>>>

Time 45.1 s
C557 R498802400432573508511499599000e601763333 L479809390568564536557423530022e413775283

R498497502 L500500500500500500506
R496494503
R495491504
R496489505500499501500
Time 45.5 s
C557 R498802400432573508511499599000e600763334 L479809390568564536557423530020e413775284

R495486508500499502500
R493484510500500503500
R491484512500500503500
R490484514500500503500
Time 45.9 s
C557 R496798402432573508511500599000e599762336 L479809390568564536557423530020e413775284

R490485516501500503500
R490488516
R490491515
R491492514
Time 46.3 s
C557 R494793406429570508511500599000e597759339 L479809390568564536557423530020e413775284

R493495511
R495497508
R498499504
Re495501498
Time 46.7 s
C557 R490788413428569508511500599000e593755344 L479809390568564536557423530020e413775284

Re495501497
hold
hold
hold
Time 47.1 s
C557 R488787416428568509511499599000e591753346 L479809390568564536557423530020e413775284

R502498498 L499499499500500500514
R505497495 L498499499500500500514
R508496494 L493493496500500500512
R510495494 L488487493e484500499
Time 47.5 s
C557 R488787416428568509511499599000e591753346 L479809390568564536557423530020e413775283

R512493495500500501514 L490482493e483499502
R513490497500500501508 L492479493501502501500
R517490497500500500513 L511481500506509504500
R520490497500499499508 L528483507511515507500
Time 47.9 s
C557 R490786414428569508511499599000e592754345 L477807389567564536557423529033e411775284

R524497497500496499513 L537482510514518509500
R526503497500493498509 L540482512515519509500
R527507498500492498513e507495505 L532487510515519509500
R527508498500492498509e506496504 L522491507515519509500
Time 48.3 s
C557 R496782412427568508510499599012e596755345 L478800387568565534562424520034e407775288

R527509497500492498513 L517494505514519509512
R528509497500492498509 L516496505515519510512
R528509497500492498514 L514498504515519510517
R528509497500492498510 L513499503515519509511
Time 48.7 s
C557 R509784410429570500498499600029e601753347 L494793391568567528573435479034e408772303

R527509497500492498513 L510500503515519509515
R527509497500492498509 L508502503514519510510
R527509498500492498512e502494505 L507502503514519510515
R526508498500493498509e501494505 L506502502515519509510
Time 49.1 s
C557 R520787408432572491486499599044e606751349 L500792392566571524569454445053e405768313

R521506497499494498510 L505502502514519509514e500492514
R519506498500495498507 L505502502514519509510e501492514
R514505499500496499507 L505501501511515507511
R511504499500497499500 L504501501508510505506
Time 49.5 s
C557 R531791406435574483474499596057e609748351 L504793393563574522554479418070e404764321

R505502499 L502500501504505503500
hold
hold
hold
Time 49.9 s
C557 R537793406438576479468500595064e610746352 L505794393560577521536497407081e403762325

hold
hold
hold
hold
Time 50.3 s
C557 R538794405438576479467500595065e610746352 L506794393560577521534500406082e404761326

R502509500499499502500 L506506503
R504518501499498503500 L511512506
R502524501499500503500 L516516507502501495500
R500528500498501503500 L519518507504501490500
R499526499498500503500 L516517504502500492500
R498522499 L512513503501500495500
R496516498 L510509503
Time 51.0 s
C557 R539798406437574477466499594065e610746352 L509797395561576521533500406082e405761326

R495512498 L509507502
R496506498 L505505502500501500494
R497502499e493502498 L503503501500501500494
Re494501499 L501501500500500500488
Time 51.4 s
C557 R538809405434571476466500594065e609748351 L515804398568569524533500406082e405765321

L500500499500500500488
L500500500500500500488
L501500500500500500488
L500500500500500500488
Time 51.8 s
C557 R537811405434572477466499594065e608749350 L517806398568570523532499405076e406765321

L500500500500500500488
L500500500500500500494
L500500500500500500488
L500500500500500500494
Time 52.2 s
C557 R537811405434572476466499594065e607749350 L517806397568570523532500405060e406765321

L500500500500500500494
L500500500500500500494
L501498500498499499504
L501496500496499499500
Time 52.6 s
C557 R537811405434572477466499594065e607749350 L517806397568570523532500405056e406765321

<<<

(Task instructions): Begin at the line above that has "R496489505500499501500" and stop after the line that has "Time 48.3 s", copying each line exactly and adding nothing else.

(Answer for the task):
R496489505500499501500
Time 45.5 s
C557 R498802400432573508511499599000e600763334 L479809390568564536557423530020e413775284

R495486508500499502500
R493484510500500503500
R491484512500500503500
R490484514500500503500
Time 45.9 s
C557 R496798402432573508511500599000e599762336 L479809390568564536557423530020e413775284

R490485516501500503500
R490488516
R490491515
R491492514
Time 46.3 s
C557 R494793406429570508511500599000e597759339 L479809390568564536557423530020e413775284

R493495511
R495497508
R498499504
Re495501498
Time 46.7 s
C557 R490788413428569508511500599000e593755344 L479809390568564536557423530020e413775284

Re495501497
hold
hold
hold
Time 47.1 s
C557 R488787416428568509511499599000e591753346 L479809390568564536557423530020e413775284

R502498498 L499499499500500500514
R505497495 L498499499500500500514
R508496494 L493493496500500500512
R510495494 L488487493e484500499
Time 47.5 s
C557 R488787416428568509511499599000e591753346 L479809390568564536557423530020e413775283

R512493495500500501514 L490482493e483499502
R513490497500500501508 L492479493501502501500
R517490497500500500513 L511481500506509504500
R520490497500499499508 L528483507511515507500
Time 47.9 s
C557 R490786414428569508511499599000e592754345 L477807389567564536557423529033e411775284

R524497497500496499513 L537482510514518509500
R526503497500493498509 L540482512515519509500
R527507498500492498513e507495505 L532487510515519509500
R527508498500492498509e506496504 L522491507515519509500
Time 48.3 s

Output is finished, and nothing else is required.